Chutado para canto
As touradas mereceram aprovação: já se realizam há um par de meses.
Os espectáculos de humoristas foram aprovados: um deles até contou com a presença do primeiro-ministro numa noite e do Presidente da República na noite seguinte.
Os concertos recomeçaram. Um deles, numa curta série que ainda decorre, assinala o 75.º aniversário de Sérgio Godinho, orgulhoso sportinguista.
Reabriram teatros e cinemas.
As viagens de avião receberam luz verde. Mesmo em aparelhos lotados, durante horas e em espaço fechado, sem a menor hipótese de ali haver distância física (a que uns quantos imbecis ainda chamam "distanciamento social", absurda expressão concebida por alguém sem a menor ideia do que significa o adjectivo social).
Os restaurantes voltaram a receber clientes, embora em mesas um pouco mais afastadas do que antes - algo que já devia ter ocorrido, com vírus ou sem virus, pois em certos lugares bastava estendermos um braço para tocarmos na mesa ao lado.
Os hotéis puderam reabrir - alguns gabam-se até de ter lotação esgotada, praticando preços em consonância.
As praias voltaram a encher-se, excepto aquelas que nunca enchem. E são bastantes, felizmente, ao longo da nossa costa, com mais de mil quilómetros de zonas balneares.
O Autódromo Internacional do Algarve, em Portimão, vai receber entre 23 e 25 de Outubro o Grande Prémio de Portugal, que marca o regresso da fórmula 1 ao nosso país. Com público a assistir, obviamente.
As manifestações políticas - que implicam ajuntamentos, muita proximidade e bastante "calor humano" - puderam ir decorrendo, sem restrições e para todos os paladares: da CGTP, do Chega, dos anti-racistas e dos antifascistas.
A Festa do Avante, devidamente autorizada apesar de decorrer na região do País que apresenta mais elevado risco sanitário, começa amanhã.
Tudo isto - e muito mais - com a devida chancela da Direcção-Geral da Saúde. Só o futebol continua a ser chutado para canto pelo respeitável organismo. Que acaba de anunciar novo adiamento da possibilidade de regresso dos espectadores aos estádios - mesmo num cenário de metade ou um terço da lotação.
A 28 de Agosto, o recomeço das competições futebolísticas com público nas bancadas estava a ser «analisado e ponderado», segundo declarou a directora-geral, Graça Freitas. Ontem, a mesma responsável voltou a enrolar as palavras para anunciar que fica tudo como estava, aludindo ao regresso às aulas, como se uma coisa pudesse confundir-se com outra.

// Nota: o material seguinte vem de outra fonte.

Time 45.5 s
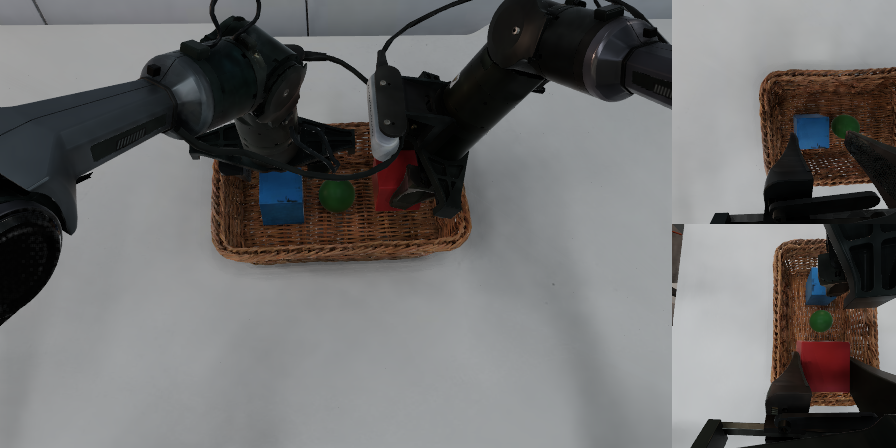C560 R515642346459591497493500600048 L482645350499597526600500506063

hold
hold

Com esta extraordinária declaração, proferida em conferência de imprensa: «Não há nenhum preconceito com o futebol, mas temos de ver o contexto em que estamos. Temos de ver agora como acontece a retoma das aulas porque vai movimentar milhares de pessoas todos os dias, e como é o início do Outono e o início do Inverno no Hemisfério Sul.»
Isto enquanto o inútil secretário de Estado do Desporto balbucia umas inanidades, afirmando-se confiante no regresso às competições nos escalões mais jovens, que têm estado inactivos. «O desporto é essencial para toda a sociedade», soletra o senhor, reencarnando La Palice. Enquanto cerca de 440 mil atletas federados treinam sabe-se lá como e há clubes e até federações em risco.
É preciso dizer isto sem rodeios: futebol sem público é futebol moribundo a curto prazo. Porque os clubes vivem de receitas - e as receitas de lugares nas bancadas, associadas à compra de adereços desportivos em complemento aos espectáculos, é fundamental para a sobrevivência de todas as agremiações desportivas.
Não admira, por isso, que mesmo na rica e poderosa Alemanha os 36 clubes que integram as duas ligas de futebol profissional tenham convergido num plano para o regresso (moderado e condicionado) de espectadores aos estádios a partir do recomeço das competições, previsto para o próximo dia 18. Porque da sobrevivência dos clubes depende a sobrevivência do desporto. E uma sociedade sem desporto é uma sociedade doente.
A DGS devia saber isto melhor que ninguém.